[PATCH 1 of 3] Correctly calculate and set Age header
Maxim Dounin
mdounin at mdounin.ru
Thu Jun 27 00:22:35 UTC 2024
Hello!
On Tue, Jun 25, 2024 at 10:47:55PM +0900, Hiroaki Nakamura wrote:
> 2024年6月24日(月) 9:02 Maxim Dounin <mdounin at mdounin.ru>:
> >
> > Hello!
> >
> > On Thu, Jun 20, 2024 at 08:39:43PM +0900, Hiroaki Nakamura wrote:
>
> > Note that it might be a good idea to update the commit log to
> > follow style rules, such as:
> >
> > : Cache: added calculation of the Age header.
> > :
> > : Implement the calculation of the Age header as specified in
> > : RFC 9111 "HTTP Caching", https://www.rfc-editor.org/rfc/rfc9111.html
>
> I have updated the commit message.
The commit message certainly needs more work. Still, you may want
to postpone it, as well as code modifications, before various
conceptual questions are cleaned up.
> > > @@ -75,6 +77,8 @@
> > > time_t error_sec;
> > > time_t last_modified;
> > > time_t date;
> > > + time_t response_time;
> >
> > Note that the "response_time" field being added seems to be
> > exactly equivalent to the exiting "date" field.
>
> Yes, the "response_time" is equivalent to the "date" field when
> receiving a response from the upstream.
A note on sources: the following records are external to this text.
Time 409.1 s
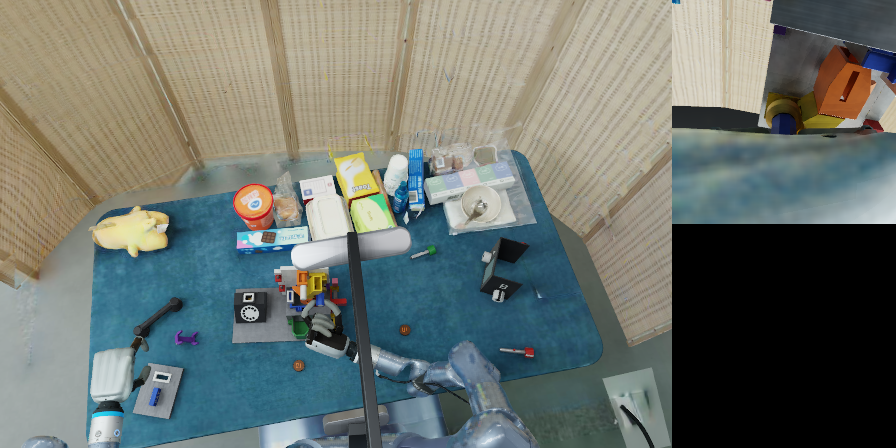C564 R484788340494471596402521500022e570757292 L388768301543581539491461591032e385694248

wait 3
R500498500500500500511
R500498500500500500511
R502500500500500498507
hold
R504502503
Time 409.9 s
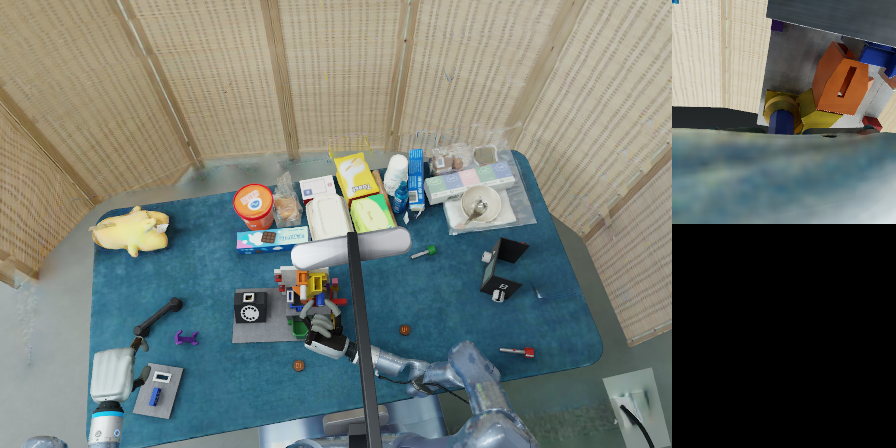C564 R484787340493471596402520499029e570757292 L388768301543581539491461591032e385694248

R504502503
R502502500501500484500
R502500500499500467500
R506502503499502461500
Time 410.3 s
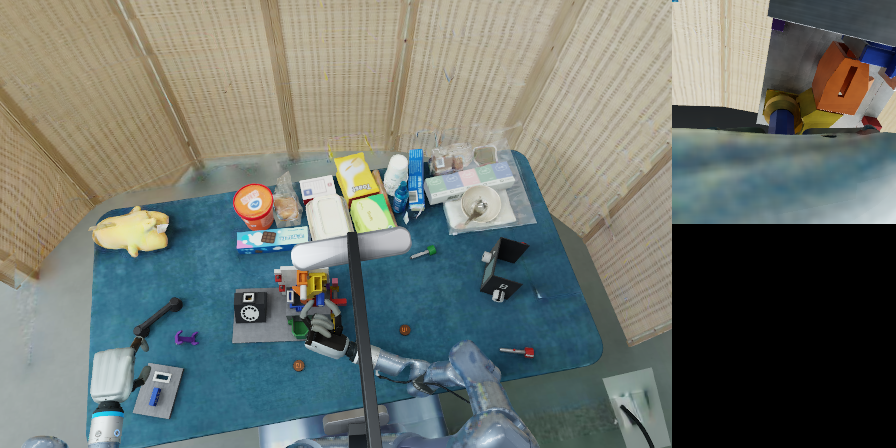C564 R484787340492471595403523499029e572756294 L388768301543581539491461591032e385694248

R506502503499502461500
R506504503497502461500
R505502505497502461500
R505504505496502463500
> However the 'date" is updated when sending a cached response.
> We need to keep the cache creation time.
> I have renamed "response_time" to "creation_time" to make it clearer.
The "date" field is set when the cache item is created, and
can be updated on cache item revalidation (with
"proxy_cache_revalidate on"). It is not updated when sending a
cached response.
[...]
> > > + ngx_log_debug3(NGX_LOG_DEBUG_HTTP, r->connection->log, 0,
> > > + "http file cache send, resp:%O, resident:%d, age:%d",
> > > + c->response_time, resident_time, current_age);
>
> > Please also note that using "%d" for time_t is wrong, as time_t
> > size might be different from the size of int. For time_t, "%T"
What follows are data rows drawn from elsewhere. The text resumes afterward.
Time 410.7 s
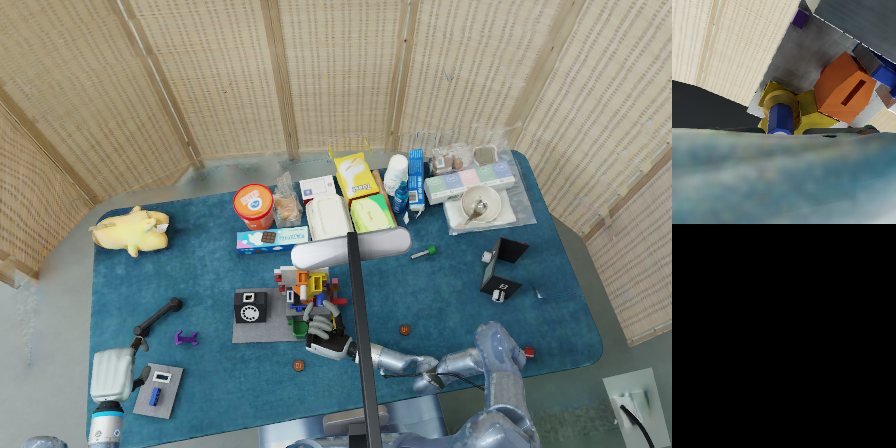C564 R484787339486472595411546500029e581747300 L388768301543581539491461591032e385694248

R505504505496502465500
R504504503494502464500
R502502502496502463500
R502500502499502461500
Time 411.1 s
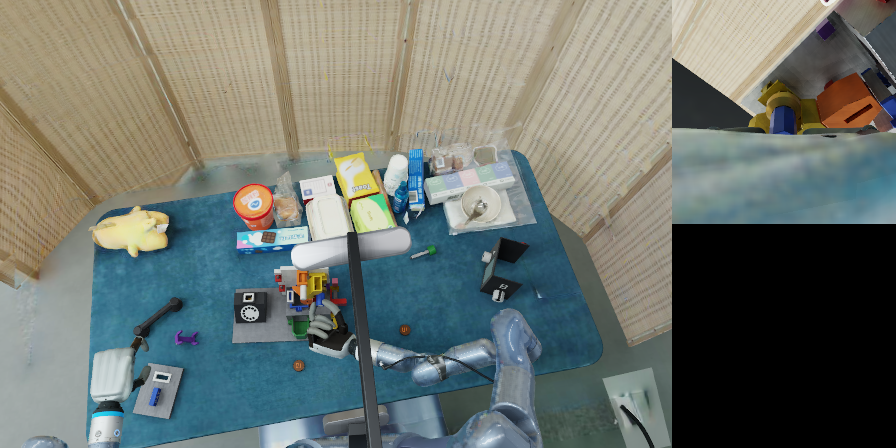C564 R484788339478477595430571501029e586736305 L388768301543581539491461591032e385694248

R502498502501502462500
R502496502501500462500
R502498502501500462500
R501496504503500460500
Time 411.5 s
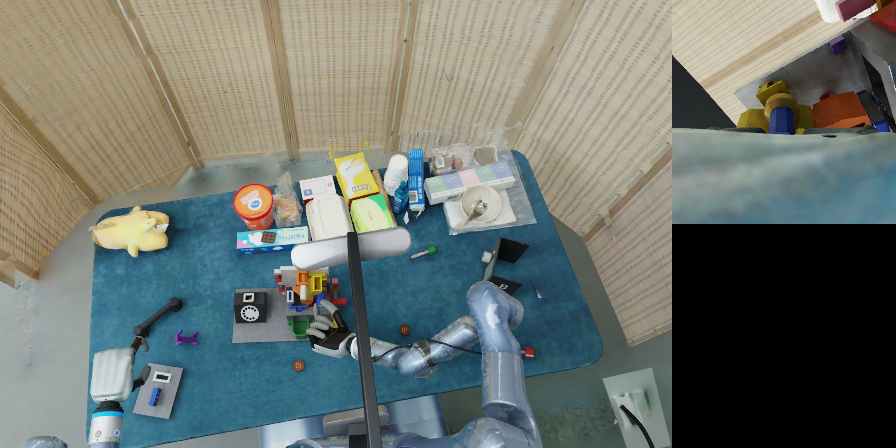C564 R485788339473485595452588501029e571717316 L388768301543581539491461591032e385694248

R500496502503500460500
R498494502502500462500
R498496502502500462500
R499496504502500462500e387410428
> > should be used instead.
>
> I have changed to use "%T".
Note that "too many debug logging" comment still applies.
[...]
> > > diff -r 73929a4f3447 -r c81df54e3d03 src/http/ngx_http_upstream.c
> > > --- a/src/http/ngx_http_upstream.c Thu Jun 20 20:26:24 2024 +0900
> > > +++ b/src/http/ngx_http_upstream.c Thu Jun 20 20:26:41 2024 +0900
> > > @@ -1549,6 +1559,7 @@
> > > ngx_memzero(u->state, sizeof(ngx_http_upstream_state_t));
> > >
> > > u->start_time = ngx_current_msec;
> > > + u->request_time = ngx_time();
> >
> > Adding a duplicate start time shouldn't be needed.
>
> It is not a duplicate since u->request_time is real clock time as opposed to
> u->start_time is monotonic clock.
>
> We need a real clock time of response_time since we calculate
> the difference from the upstream date value.
>
> Also we use the calculation response_time - request_time
> when the upstream date is not present or not well synchronized (see below),
> so we also need request_time to be a real clock time.
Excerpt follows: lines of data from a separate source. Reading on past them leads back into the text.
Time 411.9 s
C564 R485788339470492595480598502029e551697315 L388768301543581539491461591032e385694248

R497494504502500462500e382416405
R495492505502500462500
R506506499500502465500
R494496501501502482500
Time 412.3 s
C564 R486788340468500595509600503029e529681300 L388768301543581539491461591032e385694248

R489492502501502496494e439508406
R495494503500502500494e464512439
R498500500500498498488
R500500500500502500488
Actually, monotonic clock is much better suited for time
difference calculation, and that's exactly the reason why it is
used for u->start_time. And, since at any particular moment you
know u->start_time, current monotonic time and current wall clock
time, it is trivial to calculate wall clock start time if needed
(but I doubt it's actually needed, see below).
[...]
> > > @@ -2648,7 +2663,12 @@
> > > valid = ngx_http_file_cache_valid(u->conf->cache_valid,
> > > u->headers_in.status_n);
> > > if (valid) {
> > > - valid = now + valid;
> > > + ngx_log_debug3(NGX_LOG_DEBUG_HTTP, r->connection->log, 0,
> > > + "adjust cache valid_sec:%O, "
> > > + "valid:%O, init_age:%d for 304",
> > > + now + valid - r->cache->corrected_initial_age,
> > > + valid, r->cache->corrected_initial_age);
> > > + valid = now + valid - r->cache->corrected_initial_age;
> >
> > Not sure if Age calculations should apply to caching time as
> > calculated with proxy_cache_valid directives, but if it does, it
> > should apply consistently, in all cases where proxy_cache_valid
> > times are used. At least ngx_http_upstream_intercept_errors()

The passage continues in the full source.